Friday, November 10, 2006

Watch out for Human Rights Watch Watchers

I read a Q-A in Thursday's The Jerusalem Post with a woman dedicated to monitoring left-wing NGOs in order to expose their persistent anti-Israel bias. She discussed her tactics and defended her political agenda. Fair enough. But a close reading of this piece rattled me. The Post's columnist, Ruthie Blum, could use a special monitor to root out inaccuracies of her own. Her bland description of the July 30th incident in Qana as "when the IDF inadvertently killed several civilians in a building" is disingenuous. Surely, she meant to say several dozen civilians.

Later in her article, Blum notes that Human Rights Watch corrected its Qana reports with official Red Cross statistics, and that there proved to be only about half as many victims as originally feared. But she glides over the disturbing details that did emerge just three days after this IDF aerial bombing: 28 corpses were evacuated from the Qana apartment block, 16 of whom were children. The ages of these dead Lebanese civilians ranged from 9 months to 75 years. And a further 13 people were reported missing. So HRW issuing a correction is no vindication of Israel's heavy-handed tactics, which in fact were echoed Wednesday morning at Beit Hanoun, Gaza, when another sleeping family awoke to Israeli fire. For all the blood spilled, few lessons are learned in this hideous conflict.

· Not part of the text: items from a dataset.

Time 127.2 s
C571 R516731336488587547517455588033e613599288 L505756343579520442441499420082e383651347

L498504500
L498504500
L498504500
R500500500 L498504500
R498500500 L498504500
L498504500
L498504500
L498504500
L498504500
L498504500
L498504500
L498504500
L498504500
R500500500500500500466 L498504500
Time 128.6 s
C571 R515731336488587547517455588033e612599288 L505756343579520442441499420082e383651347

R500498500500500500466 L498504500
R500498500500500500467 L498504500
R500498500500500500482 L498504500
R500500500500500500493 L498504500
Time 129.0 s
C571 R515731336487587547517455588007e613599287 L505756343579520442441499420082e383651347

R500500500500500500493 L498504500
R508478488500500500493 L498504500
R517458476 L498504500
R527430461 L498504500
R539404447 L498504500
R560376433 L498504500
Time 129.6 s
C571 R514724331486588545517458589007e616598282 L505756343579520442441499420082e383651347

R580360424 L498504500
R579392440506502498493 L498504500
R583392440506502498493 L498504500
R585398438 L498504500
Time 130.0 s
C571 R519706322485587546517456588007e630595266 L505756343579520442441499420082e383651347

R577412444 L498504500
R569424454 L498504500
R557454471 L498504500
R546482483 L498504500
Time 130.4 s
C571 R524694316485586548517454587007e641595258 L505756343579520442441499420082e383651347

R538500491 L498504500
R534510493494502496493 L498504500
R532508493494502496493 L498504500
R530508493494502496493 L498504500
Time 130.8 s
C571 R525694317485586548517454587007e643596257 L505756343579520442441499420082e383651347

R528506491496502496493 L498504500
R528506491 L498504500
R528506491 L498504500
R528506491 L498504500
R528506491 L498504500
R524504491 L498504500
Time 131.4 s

After their terrible blunder at Qana this summer, the IDF called a brief halt to hostilities to allow for humanitarian aid, and an internal report cited a failure of Israeli intelligence. "Had they known that civilians were in the building, the attack would not have been carried out," the official statement said. Lt. General Halutz expressed his sorrow for the deaths of these civilians, but kept the report's contents classified.

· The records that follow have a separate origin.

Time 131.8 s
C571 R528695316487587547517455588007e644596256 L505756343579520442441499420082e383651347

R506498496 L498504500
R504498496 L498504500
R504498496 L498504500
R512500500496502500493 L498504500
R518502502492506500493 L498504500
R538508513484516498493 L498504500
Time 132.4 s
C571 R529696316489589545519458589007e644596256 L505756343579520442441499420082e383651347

Let's compare the muddled Qana body-count with number-crunching on a far larger scale: Two weeks after the World Trade Center was attacked in 2001, the official New York death toll was more than 6500; as duplications were discovered and missing people resurfaced during the following six weeks, that tally was revised downwards to 3478 deaths. By the fifth anniversary, US authorities cited a total of 2749 victims who lost their lives at the Twin Towers. In the aftermath of carnage, it takes some time to quantify the damage. Miscalculations are not necessarily evidence of a political agenda. The rapid revision of HRW's report indicates that this NGO shows accountability. It is interesting that Ruthie Blum fails to mention that just a week into the war, HRW denounced Hizbollah as probable war criminals for packing their rockets with ballbearings to render them more deadly to civilians. Governments which are criticized by HRW tend to malign this organization. Well, I applaud their efforts.

1 comment:

Anonymous said...

Good onya for taking on ruthie blum's pathetic journalism. she failed to ask the most basic question of this alleged "keeping the bastards honest" human rights watchdog group. she needed to ask the settler watchdog if she ever believed that REAL independent ngo's got it right? she also needed to ask why the idf's data was considered more credible than that of any other group. finally, i went to the internet site of this zionist watchdog group and there is absolutely no indication that the people who are doing the monitoring are sitting in settlements in the west bank. all addresses and contact details are in new york. a grand case of the pot calling the kettle black.